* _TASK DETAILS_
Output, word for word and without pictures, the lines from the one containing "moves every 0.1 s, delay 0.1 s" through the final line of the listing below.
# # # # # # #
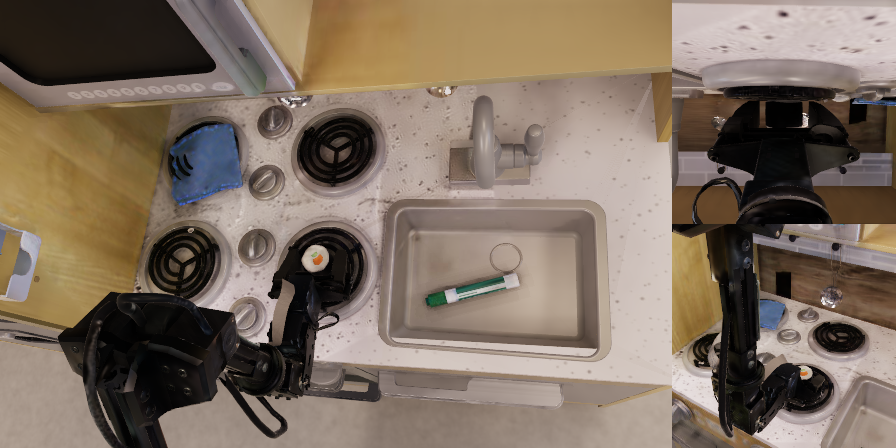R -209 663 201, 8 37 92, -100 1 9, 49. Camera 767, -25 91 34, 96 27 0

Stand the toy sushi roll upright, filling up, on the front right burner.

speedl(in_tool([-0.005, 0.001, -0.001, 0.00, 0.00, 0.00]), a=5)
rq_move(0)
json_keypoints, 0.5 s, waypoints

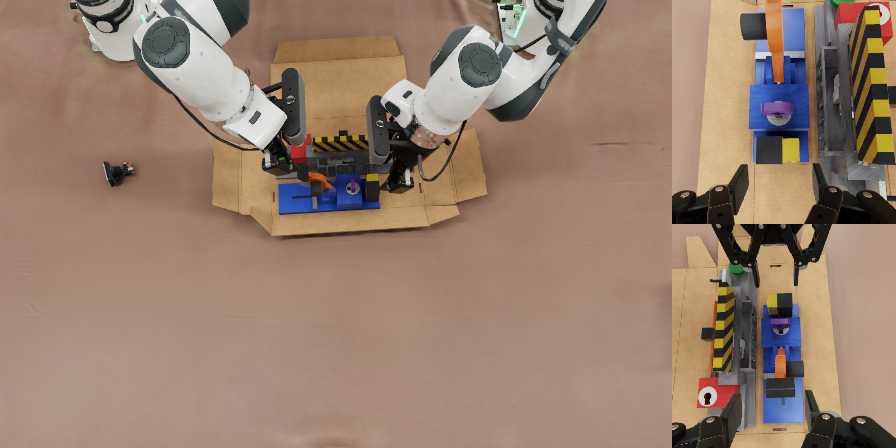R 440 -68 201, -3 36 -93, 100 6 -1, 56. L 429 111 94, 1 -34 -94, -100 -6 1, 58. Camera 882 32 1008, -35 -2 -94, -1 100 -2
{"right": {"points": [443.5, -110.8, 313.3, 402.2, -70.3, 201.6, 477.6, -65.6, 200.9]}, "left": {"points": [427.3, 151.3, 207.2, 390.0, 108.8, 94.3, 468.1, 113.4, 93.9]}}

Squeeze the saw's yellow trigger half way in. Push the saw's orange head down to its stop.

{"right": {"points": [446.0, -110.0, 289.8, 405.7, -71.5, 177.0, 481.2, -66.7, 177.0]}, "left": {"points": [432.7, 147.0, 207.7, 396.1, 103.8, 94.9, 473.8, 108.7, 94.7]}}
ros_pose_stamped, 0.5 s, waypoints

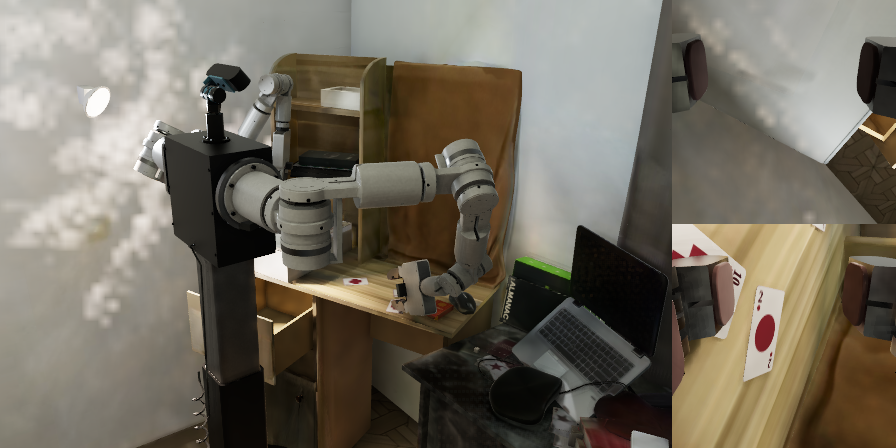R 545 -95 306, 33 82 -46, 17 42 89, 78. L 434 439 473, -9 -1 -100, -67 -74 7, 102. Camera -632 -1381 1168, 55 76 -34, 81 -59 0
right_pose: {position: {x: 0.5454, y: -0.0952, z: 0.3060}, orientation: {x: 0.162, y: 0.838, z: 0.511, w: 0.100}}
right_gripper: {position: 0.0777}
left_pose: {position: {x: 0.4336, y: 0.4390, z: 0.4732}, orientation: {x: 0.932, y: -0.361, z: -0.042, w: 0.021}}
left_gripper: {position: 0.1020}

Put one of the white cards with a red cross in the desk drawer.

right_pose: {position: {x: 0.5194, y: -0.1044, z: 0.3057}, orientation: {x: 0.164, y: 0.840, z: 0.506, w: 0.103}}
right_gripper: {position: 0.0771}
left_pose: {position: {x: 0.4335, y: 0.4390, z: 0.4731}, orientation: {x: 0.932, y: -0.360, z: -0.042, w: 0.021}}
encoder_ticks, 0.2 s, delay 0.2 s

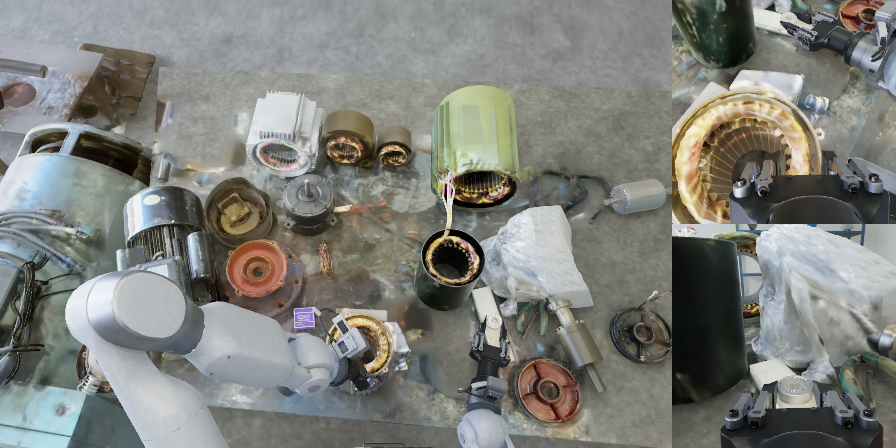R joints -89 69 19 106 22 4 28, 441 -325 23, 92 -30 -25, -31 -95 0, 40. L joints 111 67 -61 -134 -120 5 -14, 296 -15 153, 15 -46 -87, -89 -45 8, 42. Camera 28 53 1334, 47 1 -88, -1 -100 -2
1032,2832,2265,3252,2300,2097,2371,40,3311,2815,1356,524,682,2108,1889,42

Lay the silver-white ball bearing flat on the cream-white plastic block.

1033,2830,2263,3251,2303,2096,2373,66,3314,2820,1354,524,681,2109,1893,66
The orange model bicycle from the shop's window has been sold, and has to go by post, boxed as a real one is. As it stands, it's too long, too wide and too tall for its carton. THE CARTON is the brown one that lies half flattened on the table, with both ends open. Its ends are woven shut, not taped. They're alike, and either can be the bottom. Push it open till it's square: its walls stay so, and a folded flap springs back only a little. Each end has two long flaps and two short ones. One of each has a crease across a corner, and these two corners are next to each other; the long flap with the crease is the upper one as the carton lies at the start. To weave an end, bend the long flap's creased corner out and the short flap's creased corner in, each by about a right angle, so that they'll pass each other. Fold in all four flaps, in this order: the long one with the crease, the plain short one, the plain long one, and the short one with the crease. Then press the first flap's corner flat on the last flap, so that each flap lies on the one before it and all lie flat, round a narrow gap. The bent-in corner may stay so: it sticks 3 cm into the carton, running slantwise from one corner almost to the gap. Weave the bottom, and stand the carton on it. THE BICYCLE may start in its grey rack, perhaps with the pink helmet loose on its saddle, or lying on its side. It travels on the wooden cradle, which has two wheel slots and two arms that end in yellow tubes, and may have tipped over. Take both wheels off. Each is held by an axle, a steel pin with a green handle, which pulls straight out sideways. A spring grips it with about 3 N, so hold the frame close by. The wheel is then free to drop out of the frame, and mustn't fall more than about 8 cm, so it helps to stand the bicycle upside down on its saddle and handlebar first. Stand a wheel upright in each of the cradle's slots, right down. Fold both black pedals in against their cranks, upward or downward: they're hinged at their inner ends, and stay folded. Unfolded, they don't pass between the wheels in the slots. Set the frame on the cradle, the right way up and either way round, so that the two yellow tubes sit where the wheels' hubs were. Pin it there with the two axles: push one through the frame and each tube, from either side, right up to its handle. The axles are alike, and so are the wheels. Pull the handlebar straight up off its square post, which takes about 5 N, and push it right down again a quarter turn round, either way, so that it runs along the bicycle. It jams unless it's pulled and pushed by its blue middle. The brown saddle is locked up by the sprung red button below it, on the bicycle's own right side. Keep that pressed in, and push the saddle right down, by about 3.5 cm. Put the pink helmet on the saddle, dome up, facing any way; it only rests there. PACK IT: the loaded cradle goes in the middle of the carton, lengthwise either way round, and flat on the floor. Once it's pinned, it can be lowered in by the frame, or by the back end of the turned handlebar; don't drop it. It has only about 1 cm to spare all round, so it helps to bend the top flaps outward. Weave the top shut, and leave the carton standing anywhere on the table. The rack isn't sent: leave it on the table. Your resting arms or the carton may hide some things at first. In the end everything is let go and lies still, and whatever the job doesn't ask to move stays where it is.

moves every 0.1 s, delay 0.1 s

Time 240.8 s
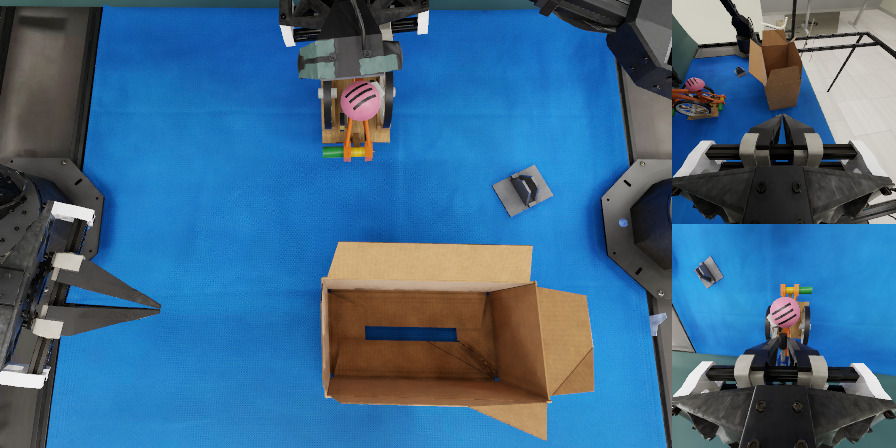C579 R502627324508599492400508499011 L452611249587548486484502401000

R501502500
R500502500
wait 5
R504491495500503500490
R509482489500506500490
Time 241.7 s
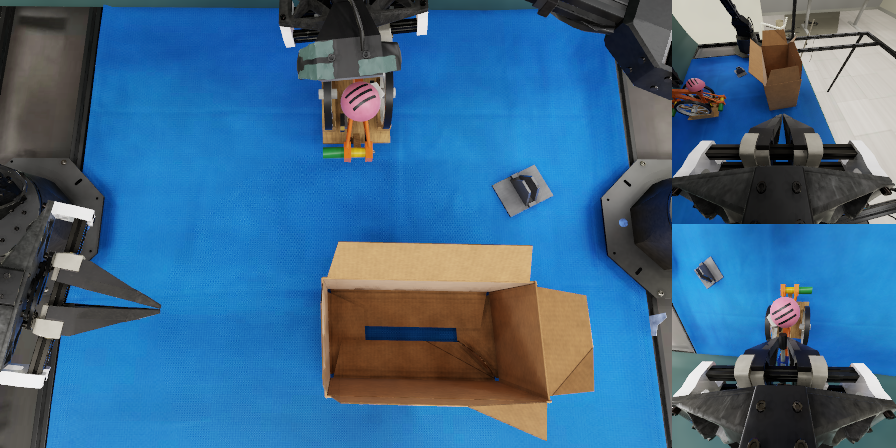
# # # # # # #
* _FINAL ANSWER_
moves every 0.1 s, delay 0.1 s

Time 240.8 s
C579 R502627324508599492400508499011 L452611249587548486484502401000

R501502500
R500502500
wait 5
R504491495500503500490
R509482489500506500490
Time 241.7 s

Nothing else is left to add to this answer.